Представители эмиграции первыми обратили внимание на то, что не только русское зарубежье, но и советская Россия весьма гармонично восприняли идеологию «Третьего Рима». «Если не ошибаюсь, — писал Степун, — Бердяев первый... бросил мысль, что за большевизмом стоит идея третьего Рима. Федотов в своей статье „Россия и свобода" в известном смысле присоединяется к этому мнению. С легкой руки религиозных мыслителей эту тему адаптировали социал-демократы Р. А. Абрамович, С. М. Шварц, Б. И. Николаевский, Е. Юрьевский и использовали ее в своих интересах защиты дорогого их сердцу марксизма.. .»2. Обе трактовки, будучи по своей сути западническими, с легкостью восприняли идею единой человеческой истории, а также идею преемственности и исторической трансляции западных ценностей. Преемственность идеи Третьего Рима означала продолжение лучших политических или/и религиозных традиций Первого и Второго Рима.

Концепция «Третьего Рима» была предметом интеллектуальных спекуляций на протяжении почти всего II тыс. н. э. и во всех случаях использовалась для легитимации власти. Ее первоначальным источником были немецкие рукописи ХП-ХШ вв., в которых встречалось (явно, с целью обоснования власти немецких императоров) утверждение, что Третий Рим — это Трир. Постепенно она была переосмыслена и предстала в качестве православной концепции, идеологически обосновывающей единство светской и церковной власти, после чего стала ассоциироваться именно с православной традицией. После распада Германской империи на роль Третьего Рима претендовал Тырнов (столица Второго Болгарского царства), а чуть позже та же идея появилась в югославских религиозно-политических учениях. В XIV в. наследниками восточно-римской империи объявляли себя сербский царь Стефан Душан и болгарский царь Иоанн-Александр. Н. И. Ульянов пишет о большой роли в развитии идеи Третьего Рима на Руси именно югославских и болгарских книжников, осевших в Москве после падения родных царств3.

Возникшая в условиях русского средневековья XV в. формула псковского старца Филофея «Москва — Третий Рим» оказалась определяющей для внутренней и внешней политики Руси и России. В XVП-XVШ вв. она послужила основой для формирования имперской «великодержавной» идеологии. Последовательно возникли теократическая концепция «Москва — новый Иерусалим», а затем политическая — «Москва — новый Константинополь». Несмотря на наличие множества наследников византийской имперской идеи, именно русскому государству в силу исторических условий выпало стать носителем идеологии «Третьего Рима». В поисках национальной и государственной идентичности представители русской эмиграции также обратились к идее преемственности Византийской империи: «Изгнание русские мыслители стремились воспринять как исторически вынужденную социально-культурную форму мессианских настроений, имевших место в общественном сознании по формуле „Москва — Третий Рим"»4. Причем, обращение к идее «Москва — Третий Рим» было характерно для апологетов весьма различных идеологий: от социал-демократов до монархистов.

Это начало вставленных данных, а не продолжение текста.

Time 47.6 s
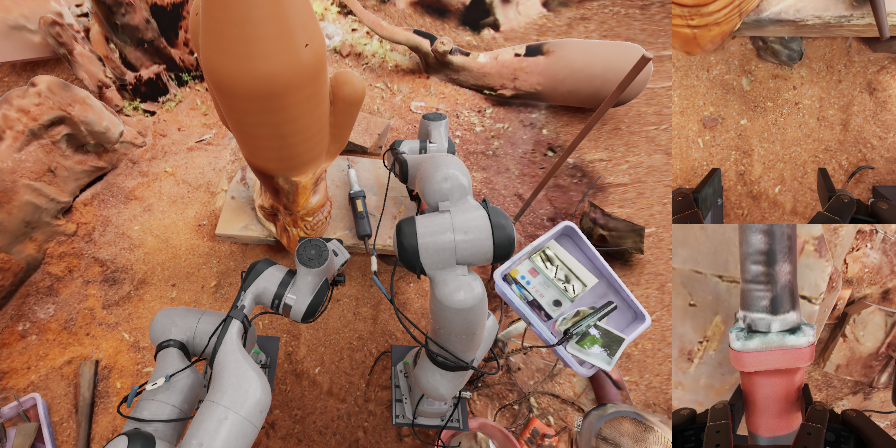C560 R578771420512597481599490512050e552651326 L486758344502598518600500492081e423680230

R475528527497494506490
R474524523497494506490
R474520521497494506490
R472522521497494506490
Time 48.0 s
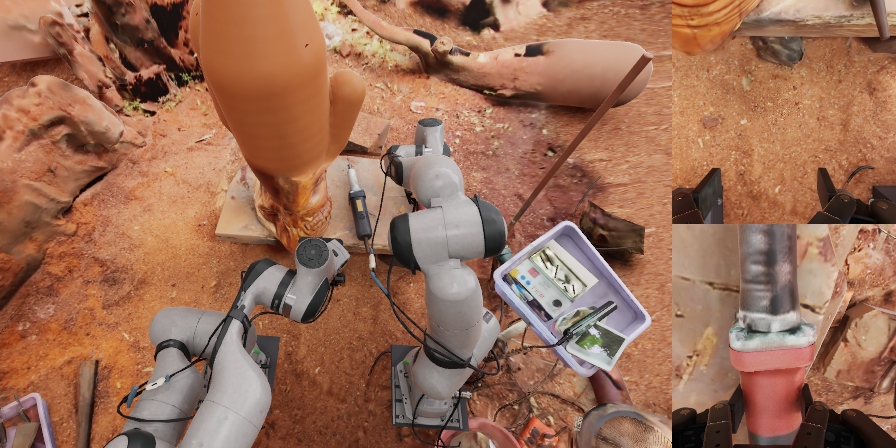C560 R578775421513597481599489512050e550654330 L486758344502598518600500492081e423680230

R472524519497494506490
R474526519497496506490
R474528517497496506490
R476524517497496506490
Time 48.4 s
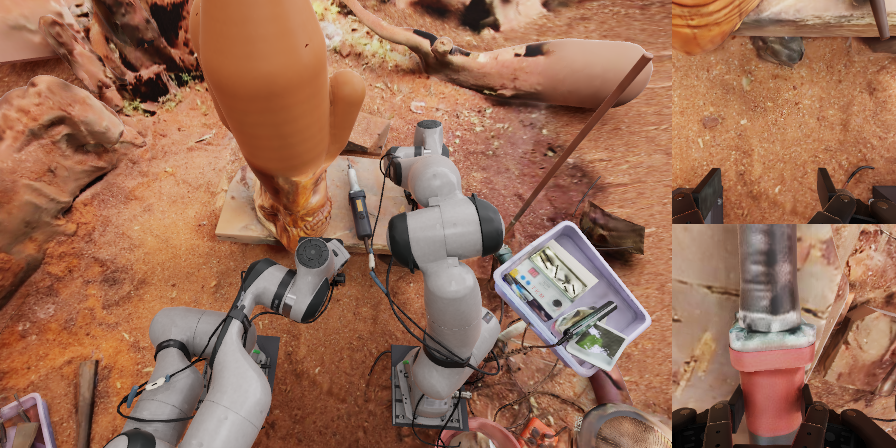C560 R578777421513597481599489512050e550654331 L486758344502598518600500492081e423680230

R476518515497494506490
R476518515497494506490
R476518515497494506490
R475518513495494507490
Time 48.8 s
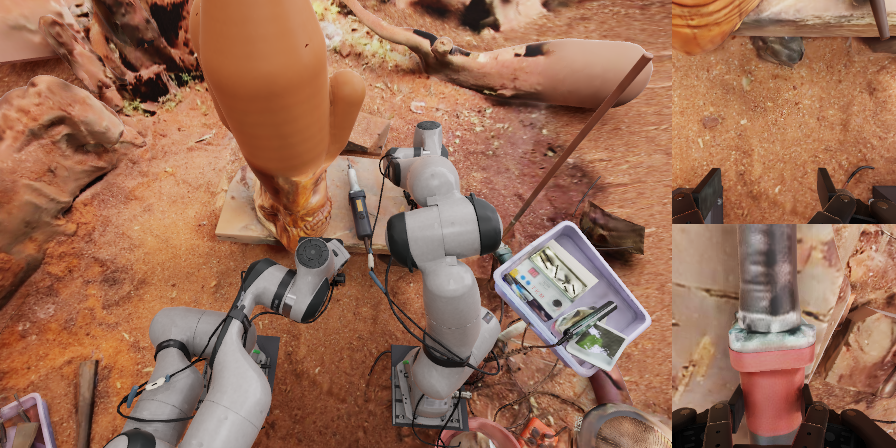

В первой половине XX в., когда происходило формирование государств-гигантов, идея Третьего Рима была востребована как выражение имперской идеологии и привлекательного для того времени имиджа «сильного» национального государства. Преемственность традиций Рима как эталона империи оказалась удобной формой для обоснования политической системы трех государств: Германии (идея Третьего Рима трансформировалась в идею Третьего Рейха), Италии (для которой идея Третьего Рима оказалась органичной вследствие географической идентичности) и, наконец, для России, созидавшей государство «нового типа», которое тем не менее нуждалось в легитимирующем начале, апеллирующем к идее преемственности. «Теория „Москва — Третий Рим" сразу стала своего рода идейной визиткой российской дипломатии. В XX в. она легко наслоилась на теорию России — Третьего Интернационала, утвердив тем самым имперско-мессийное представление о назначении СССР»5. Правда, как замечает Ф. А. Степун, «сознательная имитационная связь большевизма с Москвою — третьим Римом стала ... обнаруживаться лишь после войны с Гитлером»6. После 1945 г. в СССР произошел новый всплеск интереса к идеологеме Филофея Псковского. Несмотря на явно антиклерикальный характер политики Советского государства, в послевоенный период именно представители духовенства в СССР стали самыми активными сторонниками и пропагандистами концепции «Москва — Третий Рим»7.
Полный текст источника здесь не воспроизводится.